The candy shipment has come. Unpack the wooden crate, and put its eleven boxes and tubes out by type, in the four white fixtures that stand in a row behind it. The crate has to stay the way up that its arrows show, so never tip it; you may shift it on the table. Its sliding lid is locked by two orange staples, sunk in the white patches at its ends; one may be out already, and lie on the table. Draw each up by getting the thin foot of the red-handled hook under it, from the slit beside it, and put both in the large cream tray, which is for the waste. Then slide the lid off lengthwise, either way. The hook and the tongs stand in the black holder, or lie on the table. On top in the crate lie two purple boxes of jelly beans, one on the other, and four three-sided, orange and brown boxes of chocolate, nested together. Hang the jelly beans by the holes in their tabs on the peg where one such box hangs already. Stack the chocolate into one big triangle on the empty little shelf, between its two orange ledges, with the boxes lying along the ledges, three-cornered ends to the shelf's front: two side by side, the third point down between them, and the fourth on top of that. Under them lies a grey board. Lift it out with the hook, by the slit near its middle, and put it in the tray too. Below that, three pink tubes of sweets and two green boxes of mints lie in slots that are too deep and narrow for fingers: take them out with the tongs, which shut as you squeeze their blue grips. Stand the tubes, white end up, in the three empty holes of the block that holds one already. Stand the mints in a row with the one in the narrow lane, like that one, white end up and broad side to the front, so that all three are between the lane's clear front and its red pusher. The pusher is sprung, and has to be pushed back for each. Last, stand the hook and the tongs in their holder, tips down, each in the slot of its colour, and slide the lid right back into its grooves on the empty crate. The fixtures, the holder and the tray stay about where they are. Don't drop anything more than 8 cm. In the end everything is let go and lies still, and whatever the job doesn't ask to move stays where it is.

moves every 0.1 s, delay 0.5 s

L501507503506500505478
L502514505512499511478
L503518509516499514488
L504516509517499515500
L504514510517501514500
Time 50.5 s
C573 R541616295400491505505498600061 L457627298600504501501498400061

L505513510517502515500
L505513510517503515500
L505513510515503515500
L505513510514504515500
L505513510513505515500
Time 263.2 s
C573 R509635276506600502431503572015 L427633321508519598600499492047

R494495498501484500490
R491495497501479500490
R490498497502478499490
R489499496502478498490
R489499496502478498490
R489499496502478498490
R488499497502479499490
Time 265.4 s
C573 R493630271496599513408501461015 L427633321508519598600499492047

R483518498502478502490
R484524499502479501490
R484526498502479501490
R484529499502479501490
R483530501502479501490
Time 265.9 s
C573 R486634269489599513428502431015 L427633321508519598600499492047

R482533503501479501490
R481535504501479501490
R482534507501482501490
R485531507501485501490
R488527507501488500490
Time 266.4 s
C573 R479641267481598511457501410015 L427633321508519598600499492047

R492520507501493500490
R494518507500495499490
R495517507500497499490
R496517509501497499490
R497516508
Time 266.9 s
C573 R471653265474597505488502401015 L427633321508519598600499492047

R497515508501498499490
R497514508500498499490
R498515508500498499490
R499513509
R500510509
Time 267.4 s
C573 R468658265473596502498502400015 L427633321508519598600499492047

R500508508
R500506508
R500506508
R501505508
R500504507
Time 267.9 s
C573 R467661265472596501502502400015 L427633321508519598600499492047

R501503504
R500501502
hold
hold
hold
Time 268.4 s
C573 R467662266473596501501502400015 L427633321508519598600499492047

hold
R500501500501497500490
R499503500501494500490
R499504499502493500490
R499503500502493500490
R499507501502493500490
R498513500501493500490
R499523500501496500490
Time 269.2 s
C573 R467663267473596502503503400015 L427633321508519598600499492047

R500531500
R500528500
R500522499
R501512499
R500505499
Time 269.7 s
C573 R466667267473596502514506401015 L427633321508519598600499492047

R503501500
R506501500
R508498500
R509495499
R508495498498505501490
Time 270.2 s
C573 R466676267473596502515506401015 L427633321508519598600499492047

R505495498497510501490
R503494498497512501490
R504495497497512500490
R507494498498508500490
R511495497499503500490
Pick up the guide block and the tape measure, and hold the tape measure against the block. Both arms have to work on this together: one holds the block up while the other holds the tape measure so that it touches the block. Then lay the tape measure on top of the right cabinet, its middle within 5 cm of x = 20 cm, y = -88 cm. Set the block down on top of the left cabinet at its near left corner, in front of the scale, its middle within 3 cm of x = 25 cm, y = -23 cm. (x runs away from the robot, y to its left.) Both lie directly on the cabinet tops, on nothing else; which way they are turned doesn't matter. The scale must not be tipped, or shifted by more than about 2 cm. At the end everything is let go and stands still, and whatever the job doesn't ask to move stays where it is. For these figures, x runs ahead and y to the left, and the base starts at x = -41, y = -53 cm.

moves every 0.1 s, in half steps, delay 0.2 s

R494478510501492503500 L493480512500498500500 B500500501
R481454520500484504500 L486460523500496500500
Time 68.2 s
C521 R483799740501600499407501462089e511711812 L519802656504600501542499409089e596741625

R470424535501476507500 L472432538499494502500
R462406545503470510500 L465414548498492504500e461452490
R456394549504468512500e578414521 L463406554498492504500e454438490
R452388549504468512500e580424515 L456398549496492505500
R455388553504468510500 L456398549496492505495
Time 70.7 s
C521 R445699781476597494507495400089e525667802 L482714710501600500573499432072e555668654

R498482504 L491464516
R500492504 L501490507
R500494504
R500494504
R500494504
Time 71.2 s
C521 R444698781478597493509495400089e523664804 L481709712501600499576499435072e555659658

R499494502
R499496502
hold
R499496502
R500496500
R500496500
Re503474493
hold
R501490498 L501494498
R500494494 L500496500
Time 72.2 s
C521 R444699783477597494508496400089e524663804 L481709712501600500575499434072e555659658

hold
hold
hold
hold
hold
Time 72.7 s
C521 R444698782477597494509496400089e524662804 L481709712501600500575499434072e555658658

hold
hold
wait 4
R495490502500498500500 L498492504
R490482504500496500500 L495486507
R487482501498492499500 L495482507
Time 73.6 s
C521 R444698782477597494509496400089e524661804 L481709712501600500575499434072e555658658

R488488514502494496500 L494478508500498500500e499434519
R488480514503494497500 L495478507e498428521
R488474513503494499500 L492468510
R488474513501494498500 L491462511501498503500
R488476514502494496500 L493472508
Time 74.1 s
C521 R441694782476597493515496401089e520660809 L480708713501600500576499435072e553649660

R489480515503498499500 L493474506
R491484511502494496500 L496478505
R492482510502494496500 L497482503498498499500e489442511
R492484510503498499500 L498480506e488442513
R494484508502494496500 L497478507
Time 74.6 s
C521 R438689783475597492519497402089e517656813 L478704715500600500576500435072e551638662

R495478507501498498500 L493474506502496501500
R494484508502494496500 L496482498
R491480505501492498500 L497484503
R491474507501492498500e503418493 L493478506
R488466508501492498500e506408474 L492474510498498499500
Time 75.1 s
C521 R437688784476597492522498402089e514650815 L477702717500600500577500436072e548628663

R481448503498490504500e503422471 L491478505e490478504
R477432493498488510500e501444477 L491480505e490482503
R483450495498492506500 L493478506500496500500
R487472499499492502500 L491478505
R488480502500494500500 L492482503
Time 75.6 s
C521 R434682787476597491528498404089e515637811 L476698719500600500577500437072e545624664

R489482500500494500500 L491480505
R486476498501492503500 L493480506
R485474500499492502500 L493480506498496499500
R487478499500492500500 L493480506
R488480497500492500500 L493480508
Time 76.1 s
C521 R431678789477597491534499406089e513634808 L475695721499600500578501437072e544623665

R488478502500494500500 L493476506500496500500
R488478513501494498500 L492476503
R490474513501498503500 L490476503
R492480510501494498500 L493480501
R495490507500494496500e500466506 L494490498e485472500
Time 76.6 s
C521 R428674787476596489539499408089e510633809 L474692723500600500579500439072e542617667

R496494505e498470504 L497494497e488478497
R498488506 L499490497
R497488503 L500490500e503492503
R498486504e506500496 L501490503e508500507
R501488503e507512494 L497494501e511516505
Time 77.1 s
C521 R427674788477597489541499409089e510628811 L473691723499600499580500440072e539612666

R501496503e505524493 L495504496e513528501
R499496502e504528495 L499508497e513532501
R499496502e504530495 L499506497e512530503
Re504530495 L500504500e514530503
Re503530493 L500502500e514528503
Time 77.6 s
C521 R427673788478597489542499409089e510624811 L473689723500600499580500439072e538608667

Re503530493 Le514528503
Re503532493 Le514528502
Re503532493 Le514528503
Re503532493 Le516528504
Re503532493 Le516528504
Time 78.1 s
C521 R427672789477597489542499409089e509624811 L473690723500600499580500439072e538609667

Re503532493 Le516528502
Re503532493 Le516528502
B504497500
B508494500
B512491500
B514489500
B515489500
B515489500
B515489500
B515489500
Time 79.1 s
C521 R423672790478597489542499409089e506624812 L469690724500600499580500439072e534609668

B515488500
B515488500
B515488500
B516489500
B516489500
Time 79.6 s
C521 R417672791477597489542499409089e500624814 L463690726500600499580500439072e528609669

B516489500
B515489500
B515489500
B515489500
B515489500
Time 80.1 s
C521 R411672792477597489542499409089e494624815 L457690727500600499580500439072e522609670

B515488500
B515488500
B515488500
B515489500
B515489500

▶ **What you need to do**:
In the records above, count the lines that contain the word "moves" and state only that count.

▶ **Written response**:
2